Family farmers have made significant investments in water efficiency and now produce nearly 90 percent more food and farm products with roughly the same amount of water used on farms 40 years ago. Along with continued conservation, farmers believe the state must pursue more water recycling and desalination, must create new water storage, both above and below the ground, and must improve water conveyance.
New reservoirs and canals will be costly, although failing to build them will cost even more in lost jobs, lost crops and lost opportunities for our people and our environment.
The beneficiaries of those new reservoirs and canals should be the ones to pay for that water development. The Farm Bureau has said so, consistently, for years.

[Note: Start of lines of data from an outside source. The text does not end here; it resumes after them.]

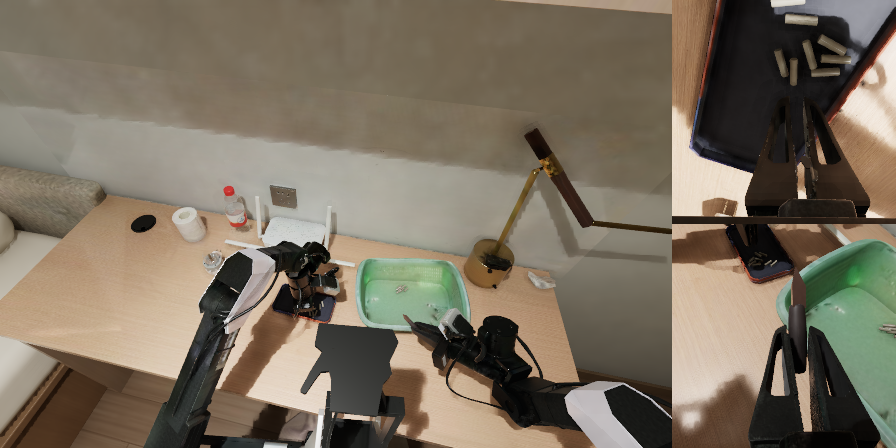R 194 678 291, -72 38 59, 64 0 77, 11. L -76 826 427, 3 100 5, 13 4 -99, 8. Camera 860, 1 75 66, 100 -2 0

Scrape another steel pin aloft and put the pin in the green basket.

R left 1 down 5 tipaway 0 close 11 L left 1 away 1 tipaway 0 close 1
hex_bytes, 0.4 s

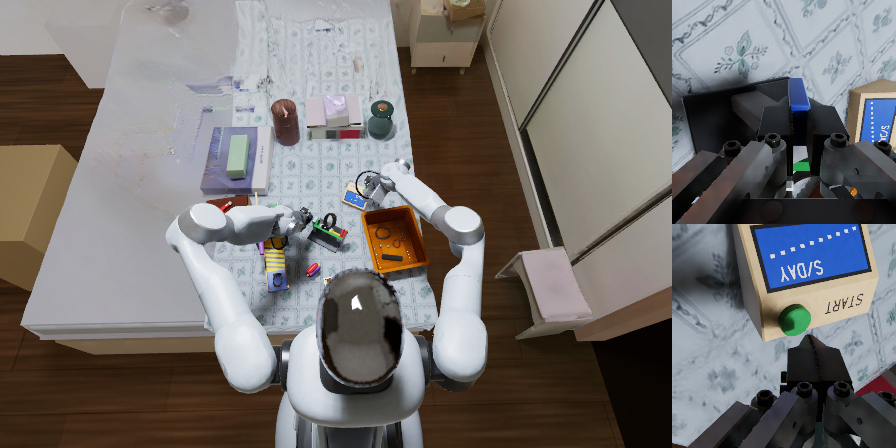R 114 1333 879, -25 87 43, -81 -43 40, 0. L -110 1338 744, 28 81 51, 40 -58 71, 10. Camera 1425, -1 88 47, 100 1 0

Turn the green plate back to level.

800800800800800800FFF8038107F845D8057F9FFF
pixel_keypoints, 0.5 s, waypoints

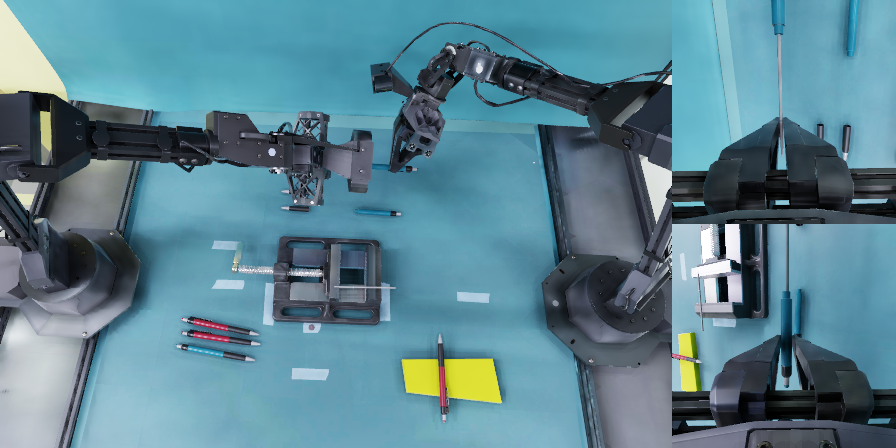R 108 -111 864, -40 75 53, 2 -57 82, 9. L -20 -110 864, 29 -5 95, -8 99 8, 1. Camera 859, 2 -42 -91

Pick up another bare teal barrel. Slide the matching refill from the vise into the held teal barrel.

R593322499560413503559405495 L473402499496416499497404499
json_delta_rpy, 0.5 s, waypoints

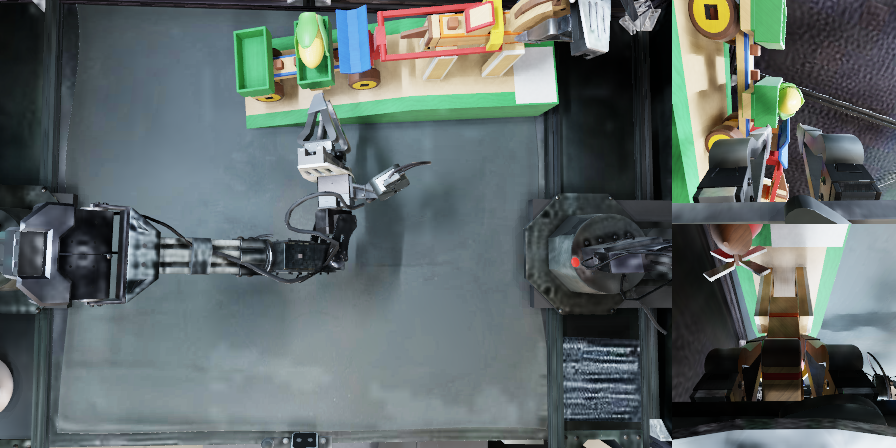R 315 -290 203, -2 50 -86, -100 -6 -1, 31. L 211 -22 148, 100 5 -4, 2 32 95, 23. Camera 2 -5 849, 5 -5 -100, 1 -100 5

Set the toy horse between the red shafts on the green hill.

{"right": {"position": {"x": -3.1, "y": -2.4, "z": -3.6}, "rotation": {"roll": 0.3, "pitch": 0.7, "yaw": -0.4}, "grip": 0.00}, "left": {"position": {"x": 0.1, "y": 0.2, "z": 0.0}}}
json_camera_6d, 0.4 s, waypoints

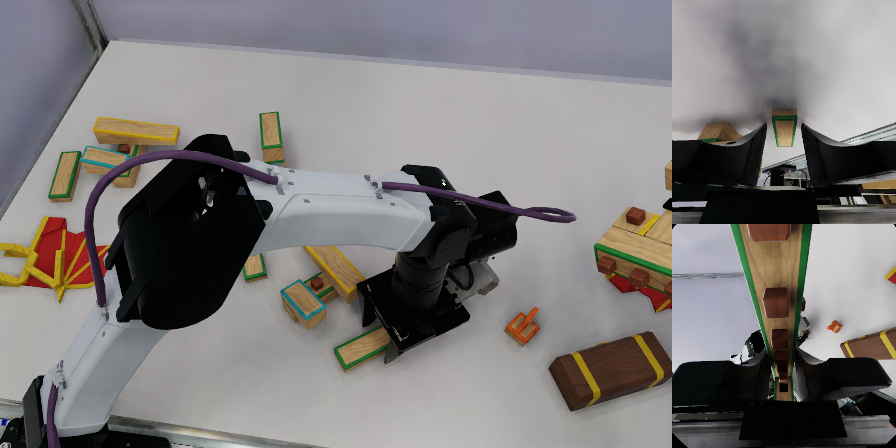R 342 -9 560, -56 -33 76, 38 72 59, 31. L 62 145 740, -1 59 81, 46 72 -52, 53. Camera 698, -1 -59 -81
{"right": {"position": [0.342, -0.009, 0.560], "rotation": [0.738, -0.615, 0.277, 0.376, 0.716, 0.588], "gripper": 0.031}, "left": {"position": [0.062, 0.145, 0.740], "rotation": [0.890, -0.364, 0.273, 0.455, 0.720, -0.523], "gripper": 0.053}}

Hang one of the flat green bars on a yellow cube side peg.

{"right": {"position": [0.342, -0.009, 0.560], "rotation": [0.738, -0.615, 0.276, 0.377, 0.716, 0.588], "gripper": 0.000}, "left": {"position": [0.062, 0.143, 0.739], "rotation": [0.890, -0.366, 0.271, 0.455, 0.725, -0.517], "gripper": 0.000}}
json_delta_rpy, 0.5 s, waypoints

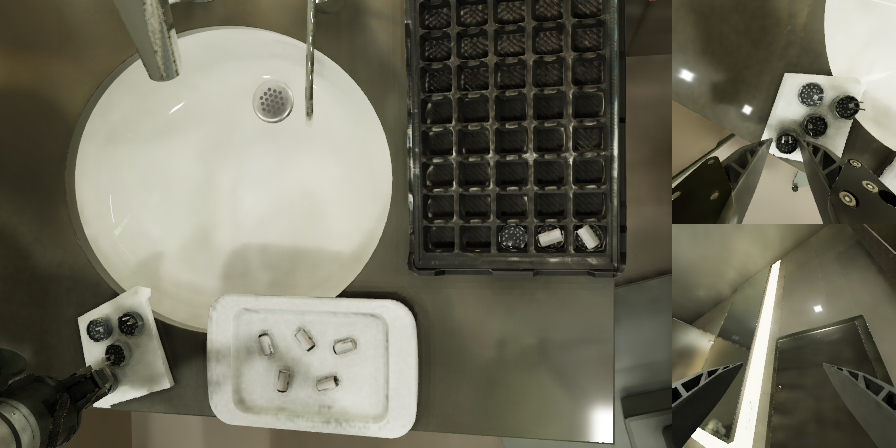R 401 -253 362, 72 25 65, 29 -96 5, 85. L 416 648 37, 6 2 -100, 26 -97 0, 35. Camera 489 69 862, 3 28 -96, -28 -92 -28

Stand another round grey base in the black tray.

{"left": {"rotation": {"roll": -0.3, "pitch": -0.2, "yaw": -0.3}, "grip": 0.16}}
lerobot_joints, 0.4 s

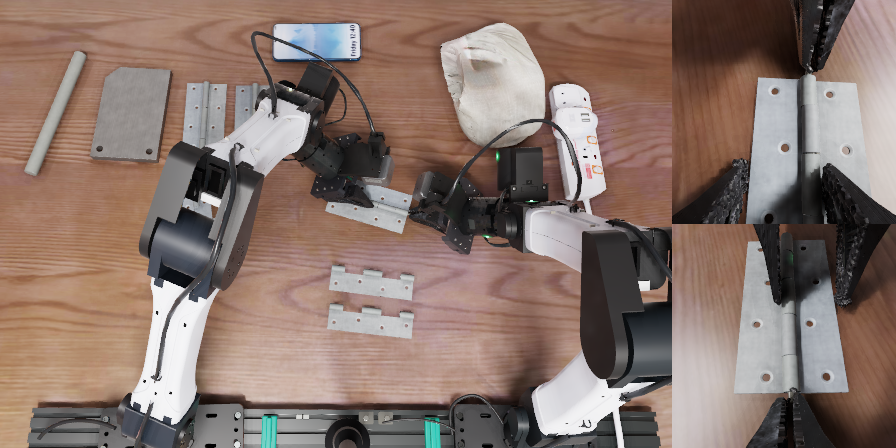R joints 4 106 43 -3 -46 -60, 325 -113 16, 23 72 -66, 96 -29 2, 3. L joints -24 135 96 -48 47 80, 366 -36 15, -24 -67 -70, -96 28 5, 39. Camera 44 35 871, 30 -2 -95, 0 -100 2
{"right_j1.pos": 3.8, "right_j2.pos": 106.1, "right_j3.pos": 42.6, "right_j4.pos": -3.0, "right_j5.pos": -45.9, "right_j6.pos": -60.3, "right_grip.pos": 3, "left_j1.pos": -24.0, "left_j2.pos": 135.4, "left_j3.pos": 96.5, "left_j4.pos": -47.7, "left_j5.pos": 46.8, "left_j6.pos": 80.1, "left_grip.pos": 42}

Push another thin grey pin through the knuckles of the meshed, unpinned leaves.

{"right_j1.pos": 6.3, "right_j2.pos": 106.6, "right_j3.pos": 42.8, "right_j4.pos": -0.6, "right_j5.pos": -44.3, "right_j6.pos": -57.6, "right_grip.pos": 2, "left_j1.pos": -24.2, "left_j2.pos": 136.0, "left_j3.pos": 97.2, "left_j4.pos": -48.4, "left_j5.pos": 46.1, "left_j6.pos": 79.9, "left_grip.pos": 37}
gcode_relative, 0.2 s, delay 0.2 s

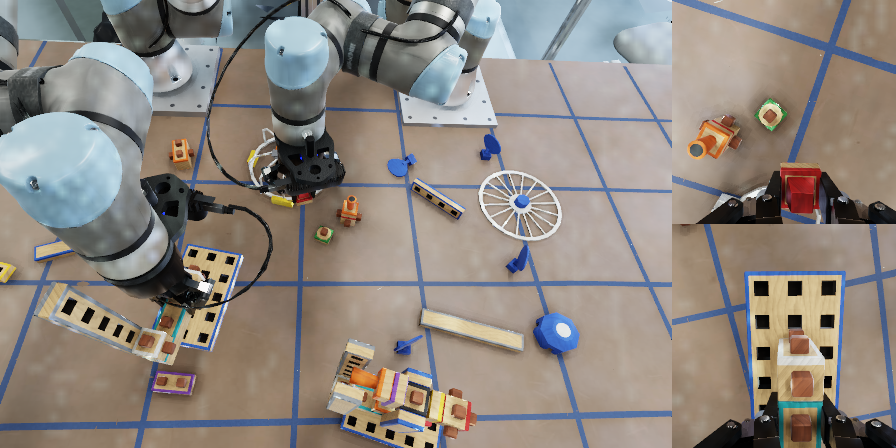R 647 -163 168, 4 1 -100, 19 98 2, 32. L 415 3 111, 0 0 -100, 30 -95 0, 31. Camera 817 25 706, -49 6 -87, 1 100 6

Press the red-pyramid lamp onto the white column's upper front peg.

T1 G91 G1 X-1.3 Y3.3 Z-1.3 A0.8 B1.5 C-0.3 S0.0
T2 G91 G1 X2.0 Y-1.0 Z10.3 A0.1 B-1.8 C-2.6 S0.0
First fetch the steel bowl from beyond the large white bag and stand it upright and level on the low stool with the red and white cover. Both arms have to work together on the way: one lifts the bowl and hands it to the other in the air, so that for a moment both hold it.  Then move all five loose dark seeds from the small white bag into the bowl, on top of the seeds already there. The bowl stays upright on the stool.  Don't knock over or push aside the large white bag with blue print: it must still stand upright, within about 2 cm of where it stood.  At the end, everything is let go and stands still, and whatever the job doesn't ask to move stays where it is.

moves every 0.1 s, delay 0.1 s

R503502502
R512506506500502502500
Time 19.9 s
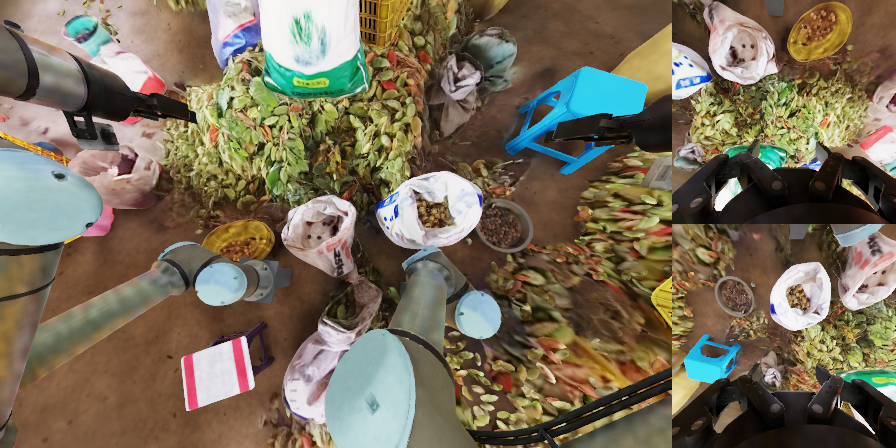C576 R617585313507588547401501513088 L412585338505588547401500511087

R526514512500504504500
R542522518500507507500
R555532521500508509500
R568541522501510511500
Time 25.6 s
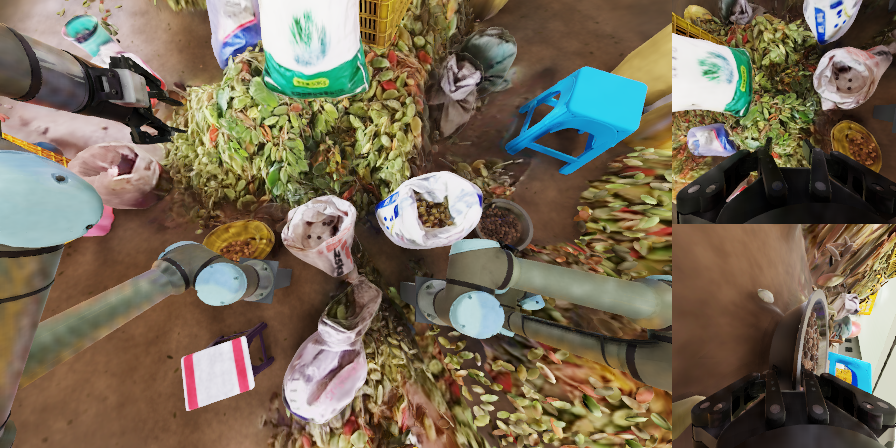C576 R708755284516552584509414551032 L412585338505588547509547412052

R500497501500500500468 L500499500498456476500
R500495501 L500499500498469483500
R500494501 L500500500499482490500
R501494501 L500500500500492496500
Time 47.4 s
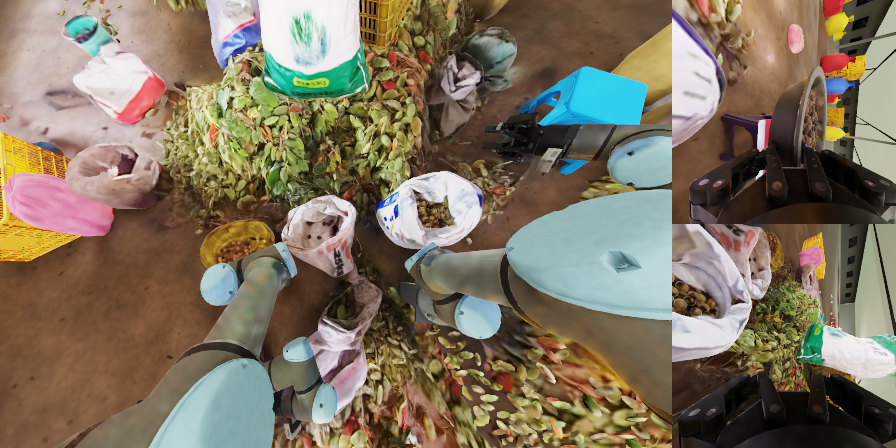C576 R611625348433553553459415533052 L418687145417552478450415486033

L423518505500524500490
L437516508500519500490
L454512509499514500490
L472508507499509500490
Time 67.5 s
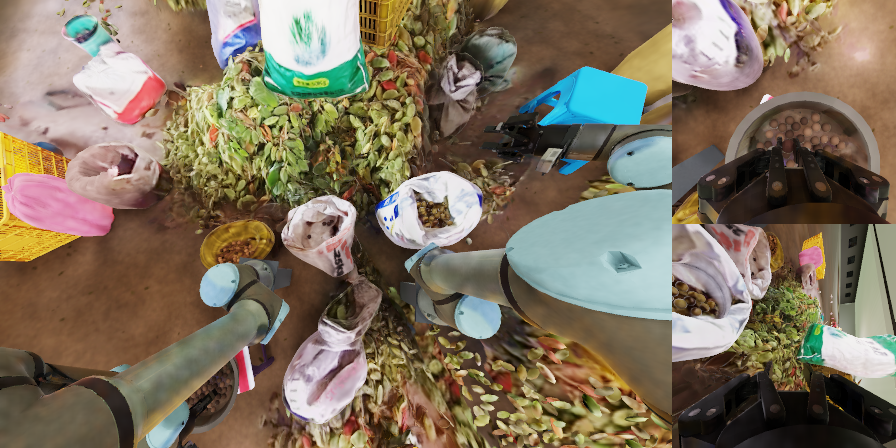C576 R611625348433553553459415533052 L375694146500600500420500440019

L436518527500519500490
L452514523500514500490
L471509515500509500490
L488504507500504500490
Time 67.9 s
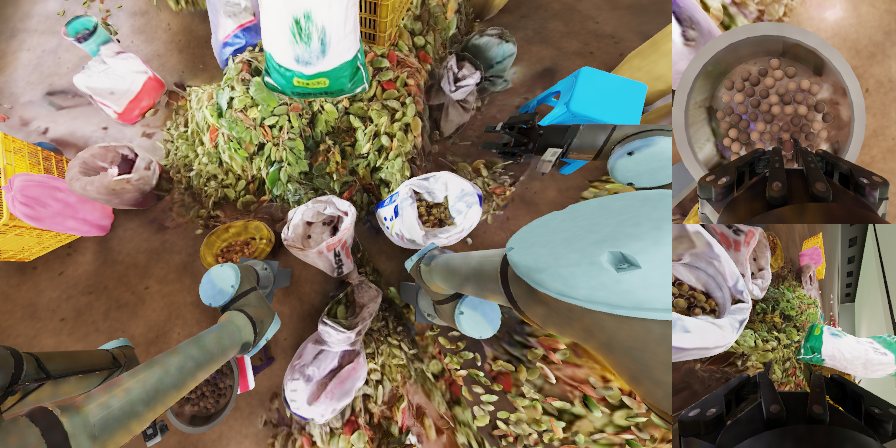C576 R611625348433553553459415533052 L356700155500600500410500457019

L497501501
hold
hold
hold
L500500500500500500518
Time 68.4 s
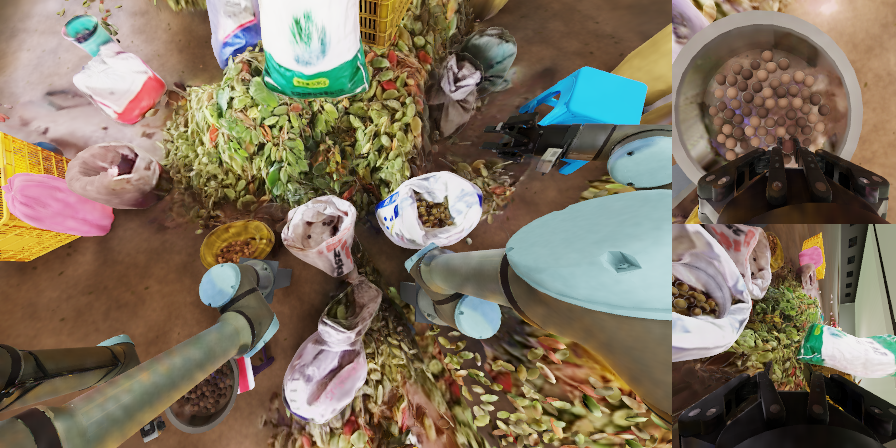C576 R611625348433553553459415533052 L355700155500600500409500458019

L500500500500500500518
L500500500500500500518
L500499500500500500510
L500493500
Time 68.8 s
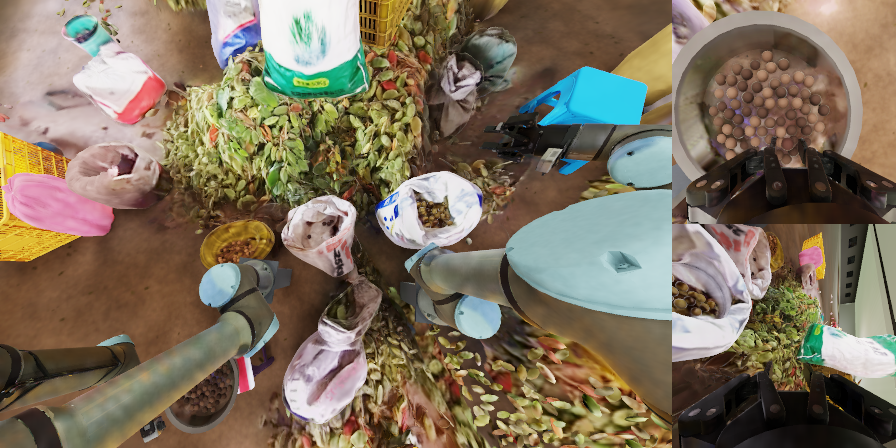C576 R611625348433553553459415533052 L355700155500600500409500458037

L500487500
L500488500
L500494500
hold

California also needs to be honest about who, or what, will benefit from the new storage and conveyance.
Because of continued improvements in efficiency, agricultural water demand has changed little in decades. The main new demand for water has come from California's increased population and from redirecting water to try to achieve environmental goals. Much of that water has been redirected away from family farms and ranches, so that it can flow in rivers, the Sacramento-San Joaquin Delta and San Francisco Bay to benefit fish.
Through new laws and through court decisions, society as a whole has made promises to the environment but has asked a small segment of society to pay the cost. A huge amount of water has been returned to rivers and streams during the past 20 years, all without any sort of public financing.
In short, agricultural water supplies have become the ATM for environmental water, and those withdrawals have been made without any fees.
As California builds new water storage and conveyance facilities, family farmers and ranchers will gladly pay their fair share. We will also demand an honest assessment of what that fair share should be.
If society as a whole demands that water be set aside for environmental restoration, then society as a whole – taxpayers including farmers, urban residents and Californians in all regions of the state – must be willing to share in the cost.
So the key question is not, "Should the beneficiaries pay?" but "Who are the beneficiaries?